Faithfull also starred in Kenneth Anger’s occult film Lucifer Rising. The soundtrack, initially composed by Mick Jagger, was replaced by music from Bobby Beausoleil, a Manson Family member later sentenced to life for the murder of Gary Hinman. Beausoleil was originally slated to star in the film, but after a falling-out, the role went to Chris Jagger, Mick’s brother.
The Crowley Influence
Mick Jagger’s rejected music later appeared in Anger’s Invocation of My Demon Brother, which also featured Bobby Beausoleil and Anton LaVey, founder of the Church of Satan—active in San Francisco alongside The Process and Charles Manson. Susan Atkins, later convicted for her role in the Tate-LaBianca murders, worked with LaVey before joining the Manson Family.
Both Anton LaVey and filmmaker Kenneth Anger were deeply influenced by occultist Aleister Crowley. Timothy Wyllie, a member of The Process, also referenced Crowley repeatedly in his book Love, Sex, Fear, Death.

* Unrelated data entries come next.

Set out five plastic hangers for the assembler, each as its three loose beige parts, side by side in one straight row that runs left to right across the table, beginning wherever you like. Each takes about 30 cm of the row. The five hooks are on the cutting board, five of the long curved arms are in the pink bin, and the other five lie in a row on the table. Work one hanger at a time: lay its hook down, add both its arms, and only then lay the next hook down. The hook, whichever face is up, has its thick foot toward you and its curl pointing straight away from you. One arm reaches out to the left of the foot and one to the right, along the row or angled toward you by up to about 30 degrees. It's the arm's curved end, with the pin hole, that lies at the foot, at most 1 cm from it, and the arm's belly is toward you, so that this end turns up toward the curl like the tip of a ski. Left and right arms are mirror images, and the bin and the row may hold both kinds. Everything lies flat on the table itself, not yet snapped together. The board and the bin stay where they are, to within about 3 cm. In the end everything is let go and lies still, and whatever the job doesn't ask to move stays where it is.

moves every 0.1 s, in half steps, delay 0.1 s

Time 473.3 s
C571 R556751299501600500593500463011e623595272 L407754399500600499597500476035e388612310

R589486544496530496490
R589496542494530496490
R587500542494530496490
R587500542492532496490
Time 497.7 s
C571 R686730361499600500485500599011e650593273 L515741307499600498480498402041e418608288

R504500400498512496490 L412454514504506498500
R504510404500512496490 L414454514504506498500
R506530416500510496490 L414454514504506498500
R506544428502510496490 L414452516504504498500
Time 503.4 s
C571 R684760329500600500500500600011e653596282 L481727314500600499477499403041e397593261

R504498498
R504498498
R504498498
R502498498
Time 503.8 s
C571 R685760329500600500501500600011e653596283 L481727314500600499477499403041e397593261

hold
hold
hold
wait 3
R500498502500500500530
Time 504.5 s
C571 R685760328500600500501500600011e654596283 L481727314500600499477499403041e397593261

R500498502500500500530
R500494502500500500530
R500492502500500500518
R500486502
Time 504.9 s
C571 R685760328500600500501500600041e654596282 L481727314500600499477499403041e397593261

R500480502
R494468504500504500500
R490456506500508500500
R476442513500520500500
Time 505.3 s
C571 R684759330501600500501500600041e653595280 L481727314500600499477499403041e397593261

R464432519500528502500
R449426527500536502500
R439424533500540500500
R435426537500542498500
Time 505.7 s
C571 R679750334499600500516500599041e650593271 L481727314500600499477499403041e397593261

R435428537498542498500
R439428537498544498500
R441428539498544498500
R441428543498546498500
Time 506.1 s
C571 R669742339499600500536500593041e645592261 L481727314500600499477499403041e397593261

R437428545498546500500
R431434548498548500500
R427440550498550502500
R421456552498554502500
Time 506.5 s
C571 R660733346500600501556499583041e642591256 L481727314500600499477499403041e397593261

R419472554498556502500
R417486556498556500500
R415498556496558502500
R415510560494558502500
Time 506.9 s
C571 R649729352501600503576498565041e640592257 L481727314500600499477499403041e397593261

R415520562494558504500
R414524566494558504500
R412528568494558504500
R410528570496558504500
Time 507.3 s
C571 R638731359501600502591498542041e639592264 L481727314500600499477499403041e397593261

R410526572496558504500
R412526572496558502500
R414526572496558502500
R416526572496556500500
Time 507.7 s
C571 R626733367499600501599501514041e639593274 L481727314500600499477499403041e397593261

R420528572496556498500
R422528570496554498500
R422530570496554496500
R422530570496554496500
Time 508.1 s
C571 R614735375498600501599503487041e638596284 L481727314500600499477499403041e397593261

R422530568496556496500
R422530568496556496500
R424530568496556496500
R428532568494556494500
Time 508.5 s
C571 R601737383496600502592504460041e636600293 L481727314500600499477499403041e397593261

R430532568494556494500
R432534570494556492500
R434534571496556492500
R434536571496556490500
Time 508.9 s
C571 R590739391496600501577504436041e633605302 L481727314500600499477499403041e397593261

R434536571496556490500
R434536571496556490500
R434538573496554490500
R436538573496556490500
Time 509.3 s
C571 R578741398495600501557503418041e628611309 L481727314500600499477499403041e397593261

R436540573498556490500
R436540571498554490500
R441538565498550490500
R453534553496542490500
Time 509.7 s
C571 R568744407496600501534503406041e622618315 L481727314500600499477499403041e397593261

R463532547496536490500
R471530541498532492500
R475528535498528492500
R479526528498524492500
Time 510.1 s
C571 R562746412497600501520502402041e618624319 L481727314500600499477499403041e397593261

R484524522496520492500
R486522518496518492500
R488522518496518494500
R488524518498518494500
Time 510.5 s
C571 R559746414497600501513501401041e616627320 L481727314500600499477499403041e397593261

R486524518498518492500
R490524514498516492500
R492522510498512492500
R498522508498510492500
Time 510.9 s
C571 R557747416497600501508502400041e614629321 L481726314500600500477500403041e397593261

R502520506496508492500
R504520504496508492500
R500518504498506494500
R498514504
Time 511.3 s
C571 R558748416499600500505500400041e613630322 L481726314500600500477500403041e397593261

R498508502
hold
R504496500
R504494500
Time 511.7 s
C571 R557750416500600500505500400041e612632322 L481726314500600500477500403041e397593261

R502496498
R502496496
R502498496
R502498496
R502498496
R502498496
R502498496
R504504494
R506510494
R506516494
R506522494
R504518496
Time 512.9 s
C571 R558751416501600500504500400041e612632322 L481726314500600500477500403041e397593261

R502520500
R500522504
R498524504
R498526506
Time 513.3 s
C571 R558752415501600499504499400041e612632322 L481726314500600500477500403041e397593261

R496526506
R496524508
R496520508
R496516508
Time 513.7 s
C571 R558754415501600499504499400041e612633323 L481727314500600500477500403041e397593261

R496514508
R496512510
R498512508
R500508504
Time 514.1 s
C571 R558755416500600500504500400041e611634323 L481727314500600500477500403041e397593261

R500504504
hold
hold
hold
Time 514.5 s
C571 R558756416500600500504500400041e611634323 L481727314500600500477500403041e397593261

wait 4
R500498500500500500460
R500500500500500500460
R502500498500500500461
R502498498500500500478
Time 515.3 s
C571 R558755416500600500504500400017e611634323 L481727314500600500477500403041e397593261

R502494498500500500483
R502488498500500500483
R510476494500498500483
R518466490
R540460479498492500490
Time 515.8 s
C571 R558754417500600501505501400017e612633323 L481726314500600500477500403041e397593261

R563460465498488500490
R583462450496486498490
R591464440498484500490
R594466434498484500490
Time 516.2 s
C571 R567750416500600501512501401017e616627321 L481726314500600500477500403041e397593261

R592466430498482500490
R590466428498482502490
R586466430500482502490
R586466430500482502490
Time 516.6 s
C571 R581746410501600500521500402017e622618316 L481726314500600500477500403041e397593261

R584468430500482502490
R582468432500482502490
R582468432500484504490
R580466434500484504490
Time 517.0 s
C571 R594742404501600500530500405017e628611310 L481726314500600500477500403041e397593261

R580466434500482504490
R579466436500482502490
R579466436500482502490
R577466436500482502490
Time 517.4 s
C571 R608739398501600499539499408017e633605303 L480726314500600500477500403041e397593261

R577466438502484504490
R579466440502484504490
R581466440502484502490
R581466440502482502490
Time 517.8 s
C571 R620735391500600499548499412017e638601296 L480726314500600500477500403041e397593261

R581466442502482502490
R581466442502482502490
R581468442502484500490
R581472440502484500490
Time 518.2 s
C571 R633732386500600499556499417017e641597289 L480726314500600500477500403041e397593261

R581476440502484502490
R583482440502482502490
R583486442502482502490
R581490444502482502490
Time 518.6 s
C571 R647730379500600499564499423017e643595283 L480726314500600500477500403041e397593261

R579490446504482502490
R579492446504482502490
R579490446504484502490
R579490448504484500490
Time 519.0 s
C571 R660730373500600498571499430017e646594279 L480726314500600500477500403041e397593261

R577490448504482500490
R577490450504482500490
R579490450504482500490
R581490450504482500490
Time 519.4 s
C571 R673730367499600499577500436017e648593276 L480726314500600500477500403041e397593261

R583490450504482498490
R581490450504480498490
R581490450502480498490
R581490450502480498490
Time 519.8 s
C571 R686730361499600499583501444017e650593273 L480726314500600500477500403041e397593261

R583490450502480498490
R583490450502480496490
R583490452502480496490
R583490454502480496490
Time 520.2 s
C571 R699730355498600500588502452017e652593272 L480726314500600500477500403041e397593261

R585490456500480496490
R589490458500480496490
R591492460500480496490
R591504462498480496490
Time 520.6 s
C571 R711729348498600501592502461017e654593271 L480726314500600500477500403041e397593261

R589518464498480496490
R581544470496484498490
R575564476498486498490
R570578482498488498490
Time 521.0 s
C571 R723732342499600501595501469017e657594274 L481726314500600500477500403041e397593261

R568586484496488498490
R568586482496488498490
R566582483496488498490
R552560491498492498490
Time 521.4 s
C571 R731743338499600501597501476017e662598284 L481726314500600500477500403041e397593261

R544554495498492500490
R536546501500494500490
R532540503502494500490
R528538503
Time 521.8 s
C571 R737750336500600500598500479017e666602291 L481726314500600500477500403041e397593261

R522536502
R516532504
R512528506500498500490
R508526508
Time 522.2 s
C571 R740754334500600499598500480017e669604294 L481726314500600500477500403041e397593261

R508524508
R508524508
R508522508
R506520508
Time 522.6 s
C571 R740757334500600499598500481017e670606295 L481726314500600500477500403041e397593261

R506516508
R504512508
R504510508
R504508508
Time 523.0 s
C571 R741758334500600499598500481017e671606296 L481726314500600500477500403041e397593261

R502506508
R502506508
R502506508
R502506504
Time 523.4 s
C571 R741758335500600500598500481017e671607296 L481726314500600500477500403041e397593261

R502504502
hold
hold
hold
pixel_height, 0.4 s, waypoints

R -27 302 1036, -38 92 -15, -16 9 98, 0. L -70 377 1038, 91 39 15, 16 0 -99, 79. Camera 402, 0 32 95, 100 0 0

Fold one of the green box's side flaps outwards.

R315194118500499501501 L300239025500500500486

Anger, who influenced the Rolling Stones, introduced them to occultist Aleister Crowley’s ideas. Crowley’s influence extended beyond the Stones—Hubbard, the founder of Scientology, was also inspired by his beliefs and teachings. It has been written that Crowley’s work influenced the development of Scientology and, by extension, the shared DNA of both The Process Church and the Manson Family.
The Dogs of War
One of the most peculiar parallels was the shared love for animals. The Process Church held great reverence for German Shepherds, believing that these dogs were telepathic and treating them as high-ranking members.
Former member Sister Beth claimed that the dogs were fed fresh meat while lower-ranking human members—particularly children—scavenged for food in dumpsters, much like the Manson Family.
The Process viewed the dogs as spiritual guardians, staunchly opposing animal experimentation while seemingly neglecting the welfare of their own members.
From “The Final Judgment” to Animal Rescue
By 1968, The Process had abandoned California for New York. This relocation coincided with the rise of the “Son of Sam” killings. David Berkowitz later claimed to have been part of a satanic cult, leading investigative journalist Maury Terry to allege that the New York chapter of The Process was involved in the murders.
However, the group’s ultimate fate was one of radical transformation rather than criminal prosecution. Following a schism and the ousting of Robert Moor, the group shed its apocalyptic skin.
Today, the organization that began as The Process Church of The Final Judgment has evolved into the Best Friends Animal Society. Headquartered in Kanab, Utah, it is now one of the nation’s most prominent animal welfare nonprofits—a surreal second act for a group once feared as a harbinger of the end times.